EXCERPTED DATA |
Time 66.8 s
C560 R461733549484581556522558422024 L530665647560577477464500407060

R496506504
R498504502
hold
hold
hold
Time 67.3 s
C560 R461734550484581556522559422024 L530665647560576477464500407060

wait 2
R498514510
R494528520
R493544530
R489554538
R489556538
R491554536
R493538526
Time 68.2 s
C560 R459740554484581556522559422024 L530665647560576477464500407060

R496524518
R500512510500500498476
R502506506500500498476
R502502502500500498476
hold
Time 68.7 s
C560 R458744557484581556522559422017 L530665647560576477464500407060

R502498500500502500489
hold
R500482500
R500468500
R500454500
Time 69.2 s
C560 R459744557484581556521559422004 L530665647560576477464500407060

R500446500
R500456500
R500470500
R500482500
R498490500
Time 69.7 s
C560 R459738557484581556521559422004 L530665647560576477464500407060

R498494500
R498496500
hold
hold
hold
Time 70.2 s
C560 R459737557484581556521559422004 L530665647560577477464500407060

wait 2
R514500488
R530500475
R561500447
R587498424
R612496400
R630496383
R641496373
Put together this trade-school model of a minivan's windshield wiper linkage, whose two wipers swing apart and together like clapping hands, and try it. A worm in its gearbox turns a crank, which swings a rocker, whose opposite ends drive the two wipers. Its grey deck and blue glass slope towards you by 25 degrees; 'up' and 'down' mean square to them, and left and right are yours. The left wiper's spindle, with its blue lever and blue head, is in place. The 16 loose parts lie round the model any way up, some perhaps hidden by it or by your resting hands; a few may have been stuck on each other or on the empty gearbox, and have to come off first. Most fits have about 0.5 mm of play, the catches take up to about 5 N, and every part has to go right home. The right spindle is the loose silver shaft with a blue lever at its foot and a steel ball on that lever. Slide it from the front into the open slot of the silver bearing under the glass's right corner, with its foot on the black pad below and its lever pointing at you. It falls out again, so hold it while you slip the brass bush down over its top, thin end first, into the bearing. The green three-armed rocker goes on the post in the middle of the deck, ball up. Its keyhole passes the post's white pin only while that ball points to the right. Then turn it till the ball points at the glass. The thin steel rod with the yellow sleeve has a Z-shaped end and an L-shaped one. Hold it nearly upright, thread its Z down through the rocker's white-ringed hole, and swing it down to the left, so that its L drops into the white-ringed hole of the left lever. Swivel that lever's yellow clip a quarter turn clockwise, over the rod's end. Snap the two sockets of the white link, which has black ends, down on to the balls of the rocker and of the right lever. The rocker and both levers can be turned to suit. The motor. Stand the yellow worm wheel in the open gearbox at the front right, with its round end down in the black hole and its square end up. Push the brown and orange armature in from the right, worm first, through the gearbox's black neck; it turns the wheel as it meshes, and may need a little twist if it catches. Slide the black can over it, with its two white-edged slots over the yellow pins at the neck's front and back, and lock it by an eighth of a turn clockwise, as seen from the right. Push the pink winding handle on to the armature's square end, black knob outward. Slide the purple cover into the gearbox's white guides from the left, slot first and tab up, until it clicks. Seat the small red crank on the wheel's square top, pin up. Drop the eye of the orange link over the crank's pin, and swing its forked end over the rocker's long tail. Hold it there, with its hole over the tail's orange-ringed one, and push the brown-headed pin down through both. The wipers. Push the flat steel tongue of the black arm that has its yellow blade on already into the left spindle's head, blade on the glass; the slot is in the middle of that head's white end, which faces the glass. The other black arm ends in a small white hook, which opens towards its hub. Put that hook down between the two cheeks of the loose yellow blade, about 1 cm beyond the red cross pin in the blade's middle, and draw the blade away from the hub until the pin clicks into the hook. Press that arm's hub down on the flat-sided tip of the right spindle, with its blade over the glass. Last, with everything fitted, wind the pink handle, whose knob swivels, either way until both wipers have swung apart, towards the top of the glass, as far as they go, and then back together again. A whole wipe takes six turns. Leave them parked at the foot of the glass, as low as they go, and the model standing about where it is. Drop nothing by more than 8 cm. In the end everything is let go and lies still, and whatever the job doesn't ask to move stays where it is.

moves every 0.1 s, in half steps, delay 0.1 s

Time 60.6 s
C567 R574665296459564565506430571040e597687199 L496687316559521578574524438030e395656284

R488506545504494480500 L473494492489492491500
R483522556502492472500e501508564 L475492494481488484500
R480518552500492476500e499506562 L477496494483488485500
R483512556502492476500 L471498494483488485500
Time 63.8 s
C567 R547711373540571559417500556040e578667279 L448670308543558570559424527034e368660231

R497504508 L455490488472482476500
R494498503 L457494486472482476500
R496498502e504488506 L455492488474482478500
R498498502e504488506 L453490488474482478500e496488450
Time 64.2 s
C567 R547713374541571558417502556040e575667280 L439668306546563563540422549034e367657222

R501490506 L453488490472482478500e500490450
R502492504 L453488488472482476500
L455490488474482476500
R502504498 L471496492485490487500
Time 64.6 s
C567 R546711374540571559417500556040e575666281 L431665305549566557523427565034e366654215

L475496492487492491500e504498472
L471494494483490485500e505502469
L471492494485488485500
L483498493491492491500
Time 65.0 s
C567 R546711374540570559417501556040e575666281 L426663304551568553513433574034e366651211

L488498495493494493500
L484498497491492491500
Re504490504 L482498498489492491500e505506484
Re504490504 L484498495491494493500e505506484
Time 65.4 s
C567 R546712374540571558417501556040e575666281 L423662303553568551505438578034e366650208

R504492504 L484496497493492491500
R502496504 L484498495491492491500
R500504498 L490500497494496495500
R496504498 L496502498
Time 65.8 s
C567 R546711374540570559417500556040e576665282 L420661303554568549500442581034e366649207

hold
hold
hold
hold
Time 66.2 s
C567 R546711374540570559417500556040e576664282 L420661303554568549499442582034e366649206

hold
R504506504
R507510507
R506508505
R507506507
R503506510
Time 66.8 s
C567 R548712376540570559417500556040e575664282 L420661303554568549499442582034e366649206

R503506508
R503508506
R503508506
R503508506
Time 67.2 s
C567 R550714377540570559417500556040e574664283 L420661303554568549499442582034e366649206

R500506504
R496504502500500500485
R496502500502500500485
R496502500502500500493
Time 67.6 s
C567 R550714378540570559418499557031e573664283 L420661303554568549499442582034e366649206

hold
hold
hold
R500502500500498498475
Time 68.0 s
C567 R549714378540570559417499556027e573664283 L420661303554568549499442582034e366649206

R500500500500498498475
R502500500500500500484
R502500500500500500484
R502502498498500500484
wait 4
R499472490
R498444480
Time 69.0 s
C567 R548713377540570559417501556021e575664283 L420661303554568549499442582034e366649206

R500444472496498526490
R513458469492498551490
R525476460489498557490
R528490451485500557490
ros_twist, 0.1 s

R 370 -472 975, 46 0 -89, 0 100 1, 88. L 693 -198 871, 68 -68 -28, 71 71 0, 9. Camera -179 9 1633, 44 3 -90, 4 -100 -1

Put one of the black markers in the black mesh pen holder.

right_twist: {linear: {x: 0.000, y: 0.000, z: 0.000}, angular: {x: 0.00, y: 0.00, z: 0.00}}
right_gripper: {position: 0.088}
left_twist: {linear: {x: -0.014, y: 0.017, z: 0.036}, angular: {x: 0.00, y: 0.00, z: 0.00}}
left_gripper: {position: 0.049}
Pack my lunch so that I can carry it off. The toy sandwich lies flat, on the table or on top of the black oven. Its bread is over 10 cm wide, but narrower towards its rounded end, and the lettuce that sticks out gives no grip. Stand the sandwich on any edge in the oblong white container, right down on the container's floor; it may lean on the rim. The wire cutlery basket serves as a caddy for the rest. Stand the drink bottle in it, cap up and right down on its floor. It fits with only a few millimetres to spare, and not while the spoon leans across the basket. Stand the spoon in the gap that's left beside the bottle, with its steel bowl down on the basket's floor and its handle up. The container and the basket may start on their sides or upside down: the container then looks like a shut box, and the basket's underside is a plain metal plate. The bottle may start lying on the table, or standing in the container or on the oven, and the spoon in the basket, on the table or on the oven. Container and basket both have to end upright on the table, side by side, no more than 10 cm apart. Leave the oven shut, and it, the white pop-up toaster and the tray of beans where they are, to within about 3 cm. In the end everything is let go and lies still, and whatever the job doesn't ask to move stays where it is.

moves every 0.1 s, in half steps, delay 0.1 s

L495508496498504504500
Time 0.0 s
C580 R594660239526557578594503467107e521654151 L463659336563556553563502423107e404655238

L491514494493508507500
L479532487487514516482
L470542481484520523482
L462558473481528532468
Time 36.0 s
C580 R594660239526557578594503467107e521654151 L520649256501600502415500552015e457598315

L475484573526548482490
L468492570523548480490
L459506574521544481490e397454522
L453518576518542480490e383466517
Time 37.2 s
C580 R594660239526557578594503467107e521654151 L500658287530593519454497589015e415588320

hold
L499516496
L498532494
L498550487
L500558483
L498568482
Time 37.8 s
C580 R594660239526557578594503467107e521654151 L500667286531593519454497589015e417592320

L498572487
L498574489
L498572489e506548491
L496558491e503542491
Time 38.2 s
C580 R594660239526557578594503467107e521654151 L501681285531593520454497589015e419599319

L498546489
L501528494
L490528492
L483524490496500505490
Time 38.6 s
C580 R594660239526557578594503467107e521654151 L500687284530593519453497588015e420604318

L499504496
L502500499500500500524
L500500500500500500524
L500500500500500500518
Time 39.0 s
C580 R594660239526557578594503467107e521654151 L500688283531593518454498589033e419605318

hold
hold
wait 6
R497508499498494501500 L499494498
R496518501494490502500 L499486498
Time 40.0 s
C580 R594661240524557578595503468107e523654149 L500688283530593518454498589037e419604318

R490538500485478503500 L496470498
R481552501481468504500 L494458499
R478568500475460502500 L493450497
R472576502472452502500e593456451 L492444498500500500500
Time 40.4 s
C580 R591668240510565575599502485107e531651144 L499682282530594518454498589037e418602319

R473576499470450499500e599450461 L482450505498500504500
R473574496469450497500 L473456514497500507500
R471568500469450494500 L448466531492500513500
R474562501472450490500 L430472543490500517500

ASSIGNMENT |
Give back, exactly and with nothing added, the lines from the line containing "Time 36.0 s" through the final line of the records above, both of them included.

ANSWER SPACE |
Time 36.0 s
C580 R594660239526557578594503467107e521654151 L520649256501600502415500552015e457598315

L475484573526548482490
L468492570523548480490
L459506574521544481490e397454522
L453518576518542480490e383466517
Time 37.2 s
C580 R594660239526557578594503467107e521654151 L500658287530593519454497589015e415588320

hold
L499516496
L498532494
L498550487
L500558483
L498568482
Time 37.8 s
C580 R594660239526557578594503467107e521654151 L500667286531593519454497589015e417592320

L498572487
L498574489
L498572489e506548491
L496558491e503542491
Time 38.2 s
C580 R594660239526557578594503467107e521654151 L501681285531593520454497589015e419599319

L498546489
L501528494
L490528492
L483524490496500505490
Time 38.6 s
C580 R594660239526557578594503467107e521654151 L500687284530593519453497588015e420604318

L499504496
L502500499500500500524
L500500500500500500524
L500500500500500500518
Time 39.0 s
C580 R594660239526557578594503467107e521654151 L500688283531593518454498589033e419605318

hold
hold
wait 6
R497508499498494501500 L499494498
R496518501494490502500 L499486498
Time 40.0 s
C580 R594661240524557578595503468107e523654149 L500688283530593518454498589037e419604318

R490538500485478503500 L496470498
R481552501481468504500 L494458499
R478568500475460502500 L493450497
R472576502472452502500e593456451 L492444498500500500500
Time 40.4 s
C580 R591668240510565575599502485107e531651144 L499682282530594518454498589037e418602319

R473576499470450499500e599450461 L482450505498500504500
R473574496469450497500 L473456514497500507500
R471568500469450494500 L448466531492500513500
R474562501472450490500 L430472543490500517500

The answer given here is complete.